Apple also released "Core AI," a framework designed as the optimal method for running on-device models within apps. Core AI is built into the operating system and maximizes the performance of Apple Silicon. Developers can call Gemini from Apple's development environment, Xcode, to receive development support. On macOS, developers can use the Foundation Models SDK for Python to integrate with commonly used tools and evaluation packages.
However, some developers have noted gaps in Apple's profiling tools. Marco Abis, who develops the local AI profiler "Ziraph" on Apple Silicon, pointed out that while Core AI's profiling tools publish timing information, they do not publish energy, memory bandwidth, and thermal data. Abis noted this is "a major omission considering these metrics greatly influence a device's performance".
Abis
What's the Relationship Between Apple and Google's Models?
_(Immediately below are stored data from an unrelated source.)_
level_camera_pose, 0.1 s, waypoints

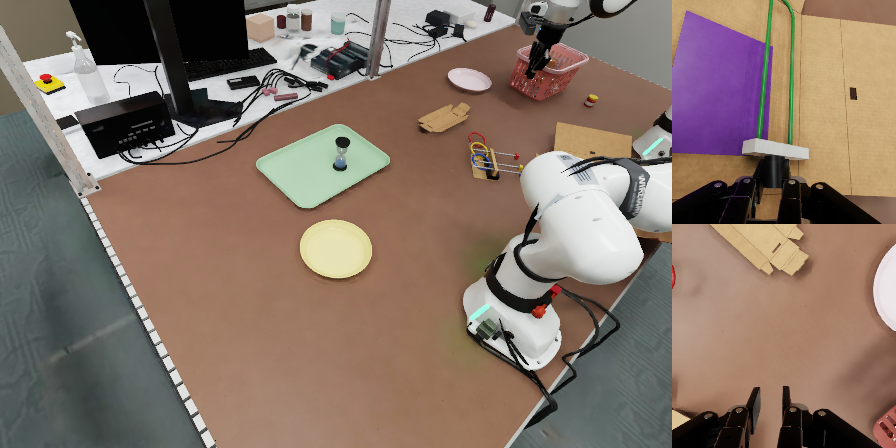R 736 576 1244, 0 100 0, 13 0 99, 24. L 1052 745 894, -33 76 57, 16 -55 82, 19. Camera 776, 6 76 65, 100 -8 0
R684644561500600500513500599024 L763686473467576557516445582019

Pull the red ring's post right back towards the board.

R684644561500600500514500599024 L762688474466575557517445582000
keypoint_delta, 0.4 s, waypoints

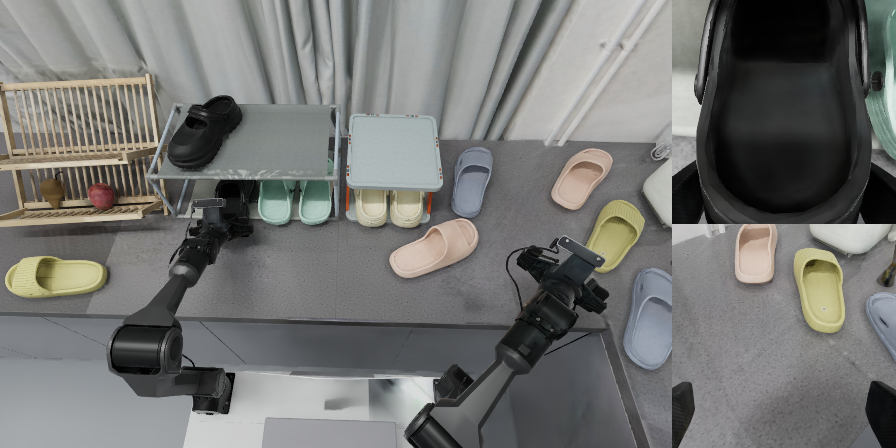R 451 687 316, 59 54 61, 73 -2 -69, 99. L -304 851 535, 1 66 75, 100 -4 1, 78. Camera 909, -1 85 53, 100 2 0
While Apple has not explicitly detailed how its models relate to Google's Gemini family, technology media outlet MacStories has speculated based on available information. The outlet suggests that AFM Cloud may be based on Gemini 3.1 Flash-Lite, AFM Cloud Pro on Gemini 3.5 Flash, and ADM Cloud on a model called Nano Banana Pro. However, Apple has not confirmed these specific relationships, and the exact technical connections remain somewhat unclear.
What is clear is that the collaboration represents a significant partnership between two major technology companies to advance on-device AI capabilities. By integrating Gemini models into Apple's framework, both companies are working toward a future where powerful AI runs efficiently on consumer devices without requiring constant cloud connectivity.